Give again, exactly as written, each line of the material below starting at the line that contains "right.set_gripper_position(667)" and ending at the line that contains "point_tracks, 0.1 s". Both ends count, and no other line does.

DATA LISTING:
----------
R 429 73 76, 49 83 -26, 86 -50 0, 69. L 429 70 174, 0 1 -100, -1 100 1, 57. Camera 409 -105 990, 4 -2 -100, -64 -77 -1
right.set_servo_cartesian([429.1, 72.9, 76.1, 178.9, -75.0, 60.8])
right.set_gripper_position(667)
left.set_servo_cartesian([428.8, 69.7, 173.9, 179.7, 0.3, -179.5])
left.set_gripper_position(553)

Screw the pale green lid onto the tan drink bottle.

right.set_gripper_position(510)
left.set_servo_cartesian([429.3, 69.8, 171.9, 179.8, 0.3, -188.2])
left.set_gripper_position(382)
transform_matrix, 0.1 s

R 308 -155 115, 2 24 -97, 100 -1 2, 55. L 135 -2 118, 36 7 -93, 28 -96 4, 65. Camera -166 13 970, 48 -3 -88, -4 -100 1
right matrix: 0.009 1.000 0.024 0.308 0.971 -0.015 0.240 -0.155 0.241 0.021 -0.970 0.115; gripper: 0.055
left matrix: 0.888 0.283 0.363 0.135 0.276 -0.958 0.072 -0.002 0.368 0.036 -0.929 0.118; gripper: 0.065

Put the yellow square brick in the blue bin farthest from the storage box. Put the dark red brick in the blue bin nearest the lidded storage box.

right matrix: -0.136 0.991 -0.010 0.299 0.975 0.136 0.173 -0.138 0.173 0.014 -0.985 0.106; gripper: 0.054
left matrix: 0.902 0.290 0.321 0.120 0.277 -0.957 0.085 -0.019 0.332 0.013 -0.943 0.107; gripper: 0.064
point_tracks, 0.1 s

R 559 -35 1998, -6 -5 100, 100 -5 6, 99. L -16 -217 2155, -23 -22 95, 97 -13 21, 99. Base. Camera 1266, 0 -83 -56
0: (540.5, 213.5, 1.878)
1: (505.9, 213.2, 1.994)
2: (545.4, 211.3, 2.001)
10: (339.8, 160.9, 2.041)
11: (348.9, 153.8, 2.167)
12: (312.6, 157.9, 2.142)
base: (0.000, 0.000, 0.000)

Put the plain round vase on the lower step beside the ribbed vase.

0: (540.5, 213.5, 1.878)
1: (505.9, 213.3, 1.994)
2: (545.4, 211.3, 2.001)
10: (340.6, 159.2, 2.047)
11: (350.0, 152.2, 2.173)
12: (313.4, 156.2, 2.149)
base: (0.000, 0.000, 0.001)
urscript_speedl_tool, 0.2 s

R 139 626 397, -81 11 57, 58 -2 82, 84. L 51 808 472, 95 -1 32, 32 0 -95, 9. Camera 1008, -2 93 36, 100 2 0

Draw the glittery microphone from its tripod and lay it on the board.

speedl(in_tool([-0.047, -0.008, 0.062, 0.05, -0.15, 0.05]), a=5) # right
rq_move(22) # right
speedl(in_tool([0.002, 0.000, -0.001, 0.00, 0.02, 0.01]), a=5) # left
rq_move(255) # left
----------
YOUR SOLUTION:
right.set_gripper_position(667)
left.set_servo_cartesian([428.8, 69.7, 173.9, 179.7, 0.3, -179.5])
left.set_gripper_position(553)

Screw the pale green lid onto the tan drink bottle.

right.set_gripper_position(510)
left.set_servo_cartesian([429.3, 69.8, 171.9, 179.8, 0.3, -188.2])
left.set_gripper_position(382)
transform_matrix, 0.1 s

R 308 -155 115, 2 24 -97, 100 -1 2, 55. L 135 -2 118, 36 7 -93, 28 -96 4, 65. Camera -166 13 970, 48 -3 -88, -4 -100 1
right matrix: 0.009 1.000 0.024 0.308 0.971 -0.015 0.240 -0.155 0.241 0.021 -0.970 0.115; gripper: 0.055
left matrix: 0.888 0.283 0.363 0.135 0.276 -0.958 0.072 -0.002 0.368 0.036 -0.929 0.118; gripper: 0.065

Put the yellow square brick in the blue bin farthest from the storage box. Put the dark red brick in the blue bin nearest the lidded storage box.

right matrix: -0.136 0.991 -0.010 0.299 0.975 0.136 0.173 -0.138 0.173 0.014 -0.985 0.106; gripper: 0.054
left matrix: 0.902 0.290 0.321 0.120 0.277 -0.957 0.085 -0.019 0.332 0.013 -0.943 0.107; gripper: 0.064
point_tracks, 0.1 s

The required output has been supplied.